If it turns out to be possible to measure how much a signal aliases using an oversampled FFT I think I need to know how to sum the complex magnitudes of an FFT and how that sum relates to the signal's RMS amplitude. I'm trying to figure it out with this patch: compareTimeFreqAmpl.pd . Select one of the three signals, pick a frequency if applicable, pick a volume, then capture the average magnitude of each FFT term (it computes the magnitude of the sum of all terms when you clear the capture toggle). Next, capture the RMS amplitude, which displays the ratio between the two measurements as a side effect. I hacked the ratio to be close to 1 for cos~ and ramps, but it's ~1.125 for noise. Note that I'm not using a hann window inside the fft subpatch--I think it's not relevant to this problem, and it seems to only change the ratio by 3/2, which is the expected effect of a hann window with 4x overlap.

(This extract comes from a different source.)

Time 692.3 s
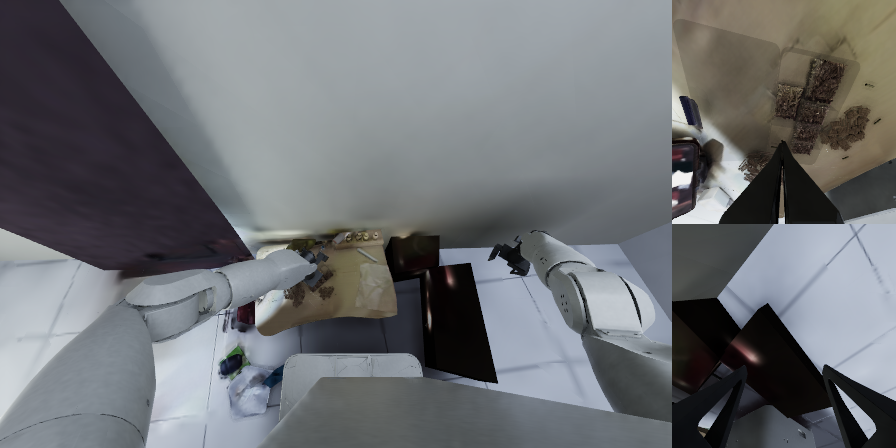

You can see my ratio hack in the divide operation just before the ratio computation. I saw that I was off by sqrt(2) so I just included it, but is it sqrt(2), and if so, why? Why is noise different? Is it right to sum the FFT term magnitudes as uncorrelated signals? Is it right to double the sum because the rfft skips the symmetrical upper half of the terms for efficiency? What else am I doing wrong?
Edit: Hmm, that symmetrical upper half of terms? Probably uncorrelated as well. So the doubling has to happen before the sqrt, and then you get...sqrt(2)! Is that plausible?